You are now making me accountable

You really are.

Whenever I fail to write a new blog post, I feel like I have to come up with excuses.  Instantly I’m a 6yr old trying to explain to my mom why I still haven’t picked up my toys off the floor. Or I’m a 16 yr old who is trying to reason why I’m trying to sneak in 10 minutes past my curfew. (I always got caught) Needless to say, I feel guilty if I fail to do what I should be doing, like writing a blog post.

Is that a good thing?

Oh don’t get me wrong I have excuses, viable excuses why I’m just now publishing a post. I could easily tell you I spent my entire weekend in a Photoshop class in SF.  (It was amazing and exhausting) I could mention the fact that I’ve been to the hospital 2x in the last few days to deal with some excruciating throat and ear pain. (I’m on a crapload of drugs now) But I recognize I’m not a child who hasn’t cleaned their room, nor have I missed curfew. So why do I feel the need to share an excuse?

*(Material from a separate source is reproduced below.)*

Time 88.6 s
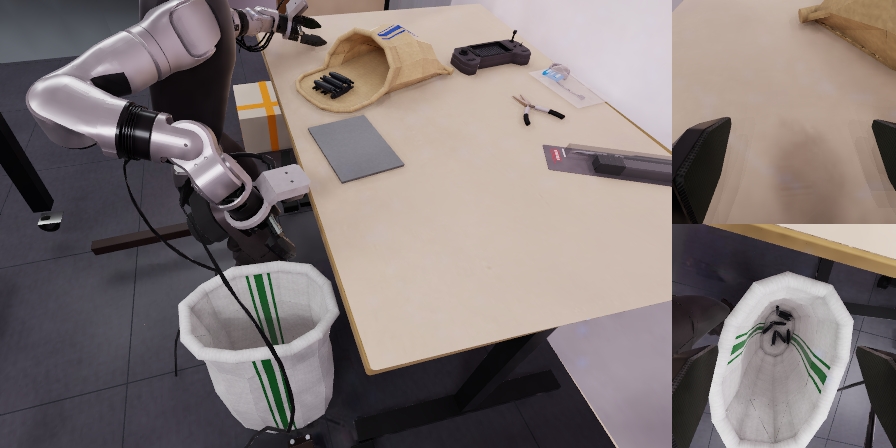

The funny thing is I know all this is in my head, the guilt is completely self-imposed. I can see now I’m not being realistic and my expectations for life might be to high for me now, thus leading to constant disappointment. Maybe it’s time for me to recognize I have health limitations, that they do exist. Maybe I need to understand that no matter how hard I push against them I just can’t do things the way I used to do. Maybe until I do I could, in fact, be damaging my health further.

After all this blog is not supposed to be another way to pile unnecessary guilt on myself. As you can see, I have more than enough and besides, it truly isn’t a good way to inspire anyone. This blog is supposed to be encouraging me to stay on track, to help in finding out what it is I love to do.

So last weekend I was reminded of something I’m sure I love to do.

Draw people.

Let me share with you some sketches from my BART rides last weekend.

sketch_2

sketch_3

Ultimately I do need to find a new way to be motivated. I’m done with all this guilt. However I’m not sure where to start or what that even looks like, a positive inclination versus a negative one.

So let me ask you, my readers, what motivates you?